Did you mis-type something, or can you clarify something? You write:
A tiny non-zero floor (or any similarly selective boost) is simply a mechanism to break that dead loop. As soon as the move’s prior is non-zero, the search can explore it enough to discover whether it is good or bad. The floor need not be large; it only has to be “non-zero.”
But you also write:
One or two visits are never enough.
Suppose the move's prior is non-zero, but only non-zero enough for the search to give it one or two visits with the settings used during training. Then, because "One or two visits are never enough.", the small non-zero prior will not be enough for the search to explore it to discover whether it is good or bad.

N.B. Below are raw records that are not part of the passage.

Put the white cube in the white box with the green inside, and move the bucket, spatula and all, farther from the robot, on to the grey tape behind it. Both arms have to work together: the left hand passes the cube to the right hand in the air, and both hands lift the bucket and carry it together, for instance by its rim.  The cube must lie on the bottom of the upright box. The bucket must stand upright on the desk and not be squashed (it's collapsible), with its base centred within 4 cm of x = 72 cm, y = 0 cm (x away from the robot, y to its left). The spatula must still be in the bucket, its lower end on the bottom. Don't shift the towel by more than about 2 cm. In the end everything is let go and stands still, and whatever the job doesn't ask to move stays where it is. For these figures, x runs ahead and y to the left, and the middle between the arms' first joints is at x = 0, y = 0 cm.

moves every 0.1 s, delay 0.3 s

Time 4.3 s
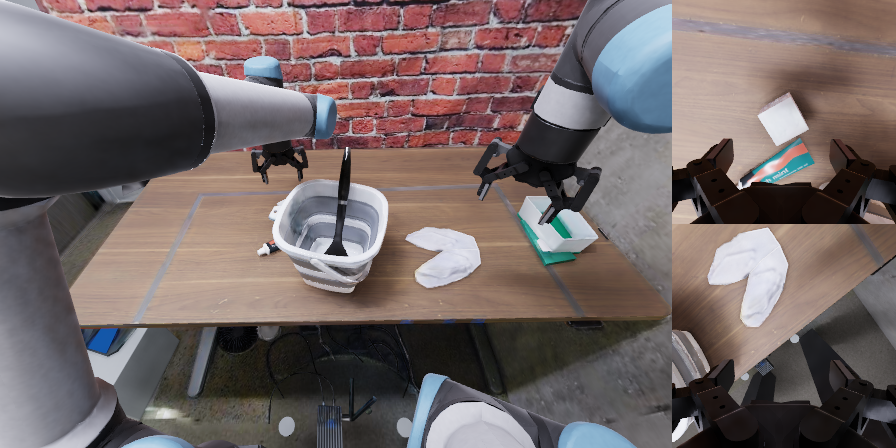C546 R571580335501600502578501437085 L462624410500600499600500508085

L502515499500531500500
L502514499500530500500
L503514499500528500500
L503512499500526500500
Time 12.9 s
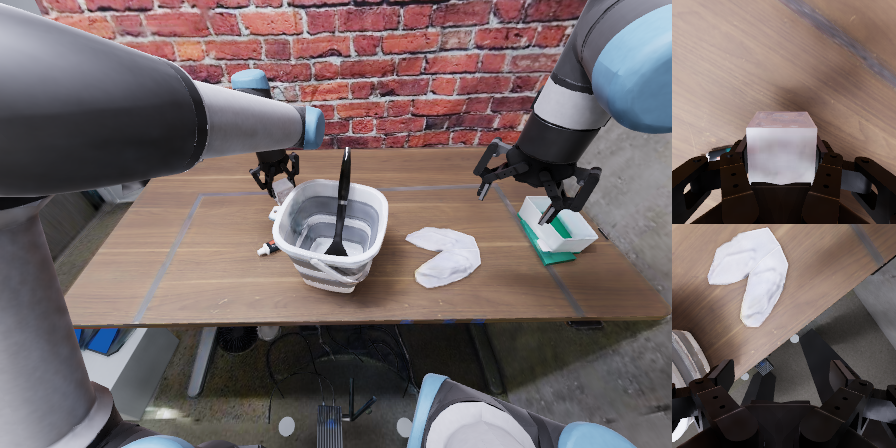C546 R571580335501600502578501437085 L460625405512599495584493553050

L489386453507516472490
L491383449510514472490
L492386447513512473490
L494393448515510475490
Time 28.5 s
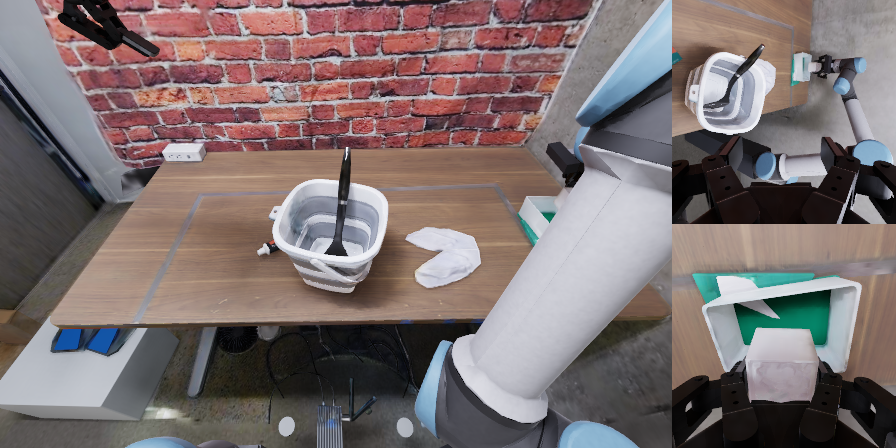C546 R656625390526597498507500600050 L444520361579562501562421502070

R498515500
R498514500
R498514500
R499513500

(KataGo already has a tiny nonzero floor in expectation through dirichlet noise + root softmax temperature. So we know that a tiny nonzero floor isn't enough. On 9x9 rather than 19x19, this noise is even enough it is common for most moves on the board to get searched a little. But blind spots still are relatively common on 9x9, because this small amount of search is never enough during training to reinforce the moves properly. So this also shows that a tiny nonzero floor isn't enough.)
All reproducible logs and my conclusions have been posted. I’ll leave any further action to you.